The administrator configured the LDAP Server to not accept anonymous binds.
Tomcat4 doesn't start when the LDAP Server has anonymous binds disabled
Error: 500 when trying to connect to Novell iManager
Error: 500 when trying to connect to Novell Portal Services
Changing the setting to Disallow anonymous simple bindYou will need the 1.3.6h version of Console1, that comes with Netware 6.5, to resolve this problem.
1. Start Console1
2. Open the LDAP Server object
3. Go to the Restrictions tab
4. Change the Bind Restrictions option from "Disallow anonymous simple bind" to "None"
5. Click on "Apply" to save your changes
If Tomcat 4
6. From the system console, type "tcadmup" to start Tomcat4
Changes to be made if Tomcat version is 4
There's a way to work-around the problem with Tomcat 4 and keep anonymous binds disabled. You'll need to edit two files:
1. sys:/tomcat/4/bin/tomcat4.ncf
a. Comment out the last two lines by inserting a ';' symbol at the beginning.
b. Add the following line to the end of the file - 'sys:/tomcat/4/bin/startup.ncf -config sys:/tomcat/4/conf/server.xml'.
When you are done, the last three lines of the file should look like this -
;java -classpath sys:/adminsrv/tccheck.jar;sys:/adminsrv/lib/jdom.jar com.novell.application.tomcat.util.tccheck.LDAPVerifier
;sys:/tomcat/4/conf/server.xml "sys:/tomcat/4/bin/startup %1 %2 %3 %4 %5 %6 %7 %8 %9" 40
sys:/tomcat/4/bin/startup.ncf -config sys:/tomcat/4/conf/server.xml
2. sys:/tomcat/4/conf/server.xml
a. Find the JNDIRealm section
b. Add two lines under the 'authentication="simple" ' line.
c. The first line is 'connectionName="cn=admin,o=novell" ' . Note: substitute one of your user entries for cn=admin,o=novell.
d. The second line is 'connectionPassword="foobar" ' . Note: substitute your password for foobar.
When you are done, the JNDIRealm section should look llike this -
<Realm className="org.apache.catalina.realm.JNDIRealm"
connectionURL="ldap://localhost:636" debug="0"
userPattern="cn={0},O=novell" protocol="ssl"
authentication="simple"
connectionName="cn=admin,o=novell"
connectionPassword="WSpoint1"
roleBase="ou=Tomcat-Roles,O=novell" roleName="cn"

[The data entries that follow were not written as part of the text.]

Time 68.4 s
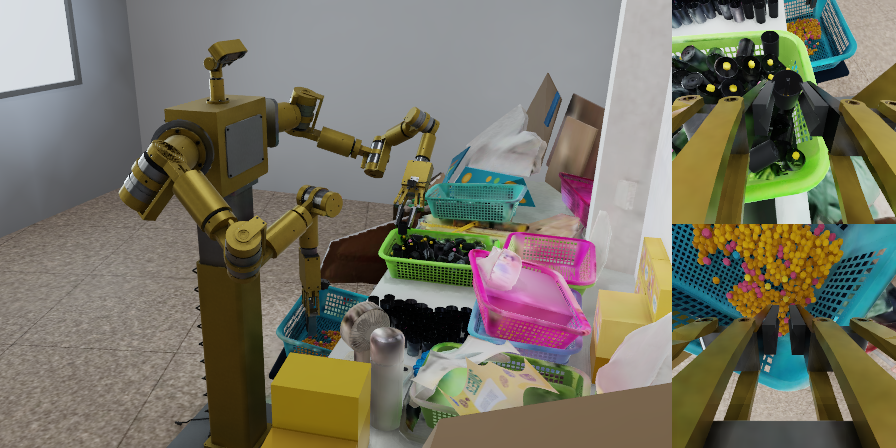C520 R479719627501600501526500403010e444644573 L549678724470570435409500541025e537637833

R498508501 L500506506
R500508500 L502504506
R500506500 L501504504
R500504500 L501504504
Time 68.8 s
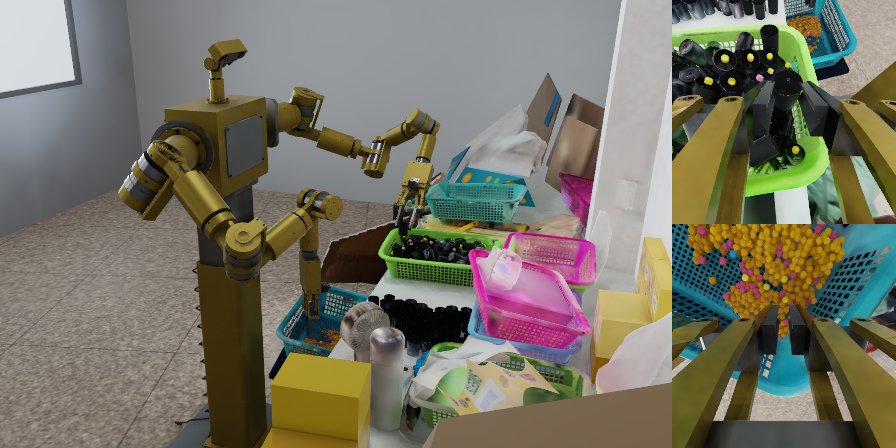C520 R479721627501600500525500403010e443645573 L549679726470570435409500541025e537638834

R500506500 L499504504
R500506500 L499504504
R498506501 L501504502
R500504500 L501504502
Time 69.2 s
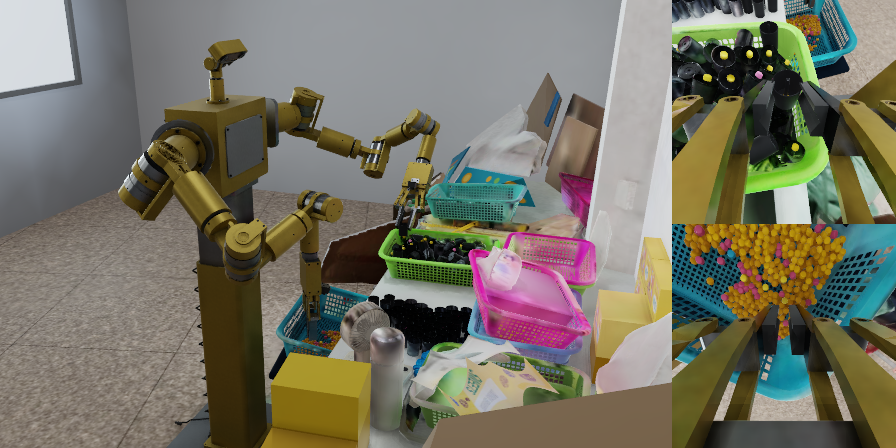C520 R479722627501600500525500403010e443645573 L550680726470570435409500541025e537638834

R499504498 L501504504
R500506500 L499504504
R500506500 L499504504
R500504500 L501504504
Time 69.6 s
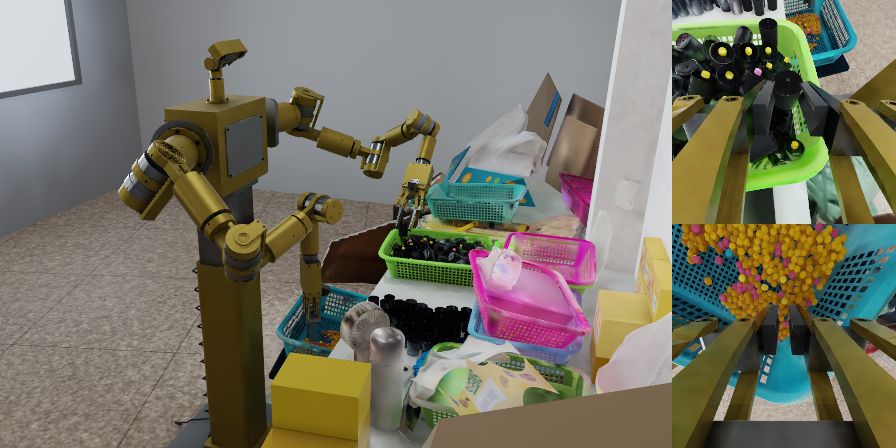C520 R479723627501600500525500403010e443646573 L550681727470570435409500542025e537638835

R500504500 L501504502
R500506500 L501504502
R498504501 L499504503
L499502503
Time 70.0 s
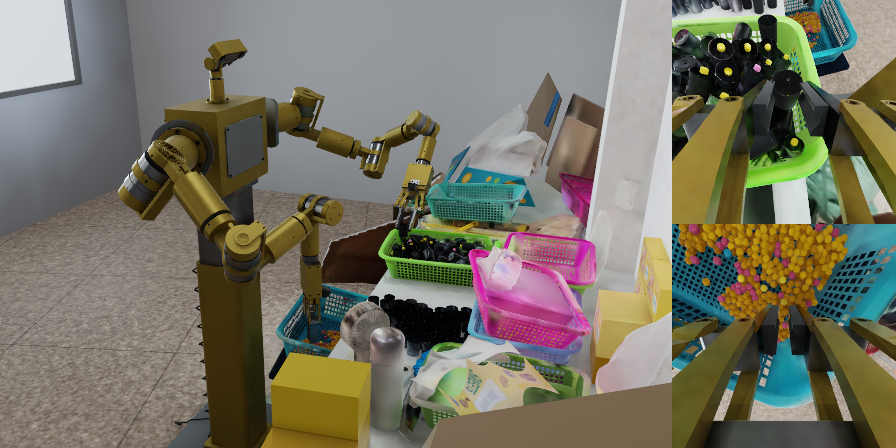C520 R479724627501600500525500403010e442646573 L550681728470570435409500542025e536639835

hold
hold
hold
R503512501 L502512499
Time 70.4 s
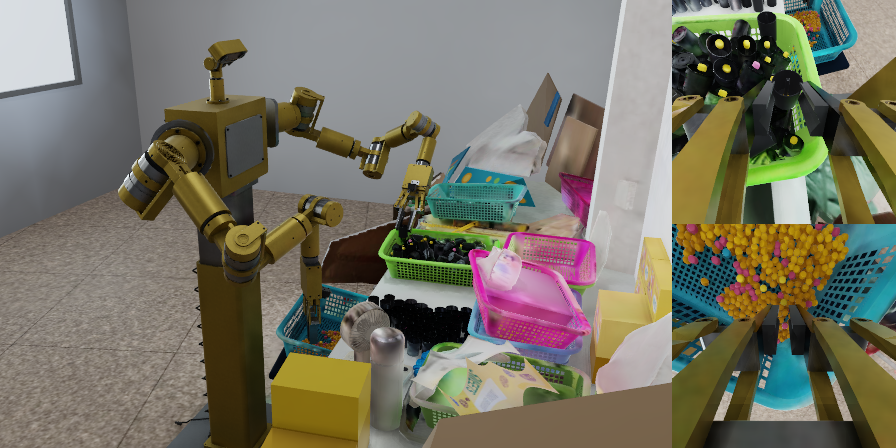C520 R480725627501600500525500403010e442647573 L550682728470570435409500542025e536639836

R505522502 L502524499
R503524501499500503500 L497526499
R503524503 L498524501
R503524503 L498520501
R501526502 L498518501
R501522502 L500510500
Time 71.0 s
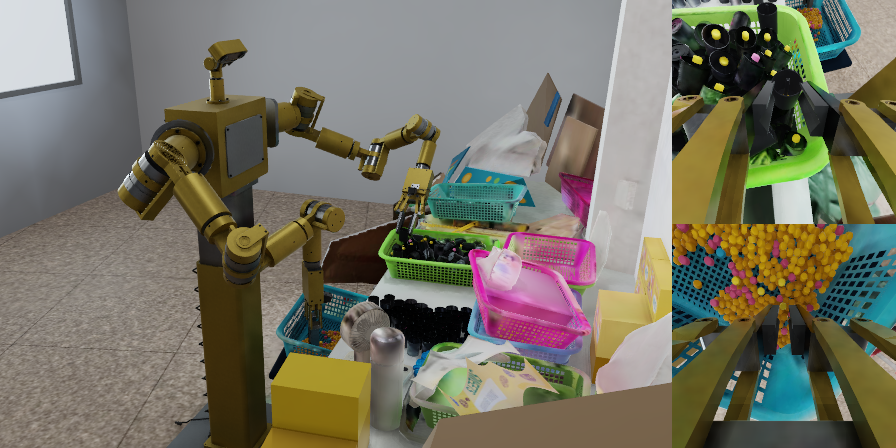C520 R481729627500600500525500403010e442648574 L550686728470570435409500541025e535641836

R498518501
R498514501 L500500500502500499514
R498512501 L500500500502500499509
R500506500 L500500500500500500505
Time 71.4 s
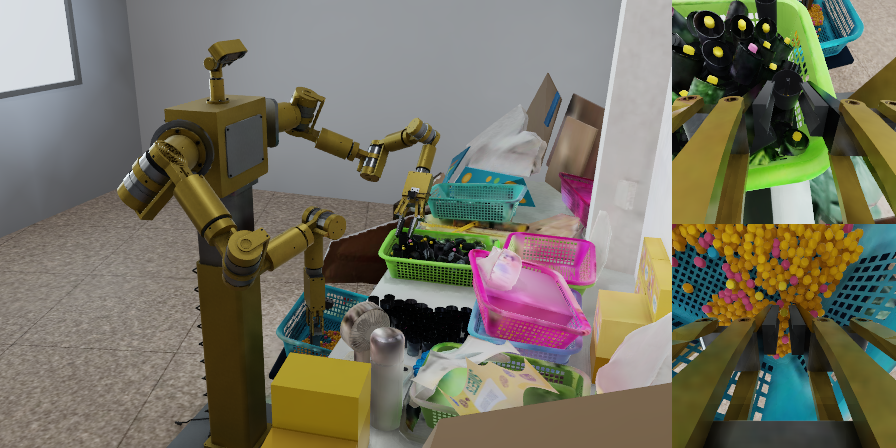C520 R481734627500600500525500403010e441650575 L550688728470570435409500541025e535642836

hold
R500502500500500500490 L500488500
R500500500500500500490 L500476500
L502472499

roleSearch="member={0}" />
3. From the console, type tomcat4. You should now be able to access iManager.
Changes to be made if Tomcat version is 5
There's a way to work-around the problem with Tomcat 5 and keep anonymous binds disabled. You'll need to edit two files:
1. sys:/tomcat/5.0/bin/tomcat5.ncf
a. Comment out the last two lines by inserting a ';' symbol at the beginning.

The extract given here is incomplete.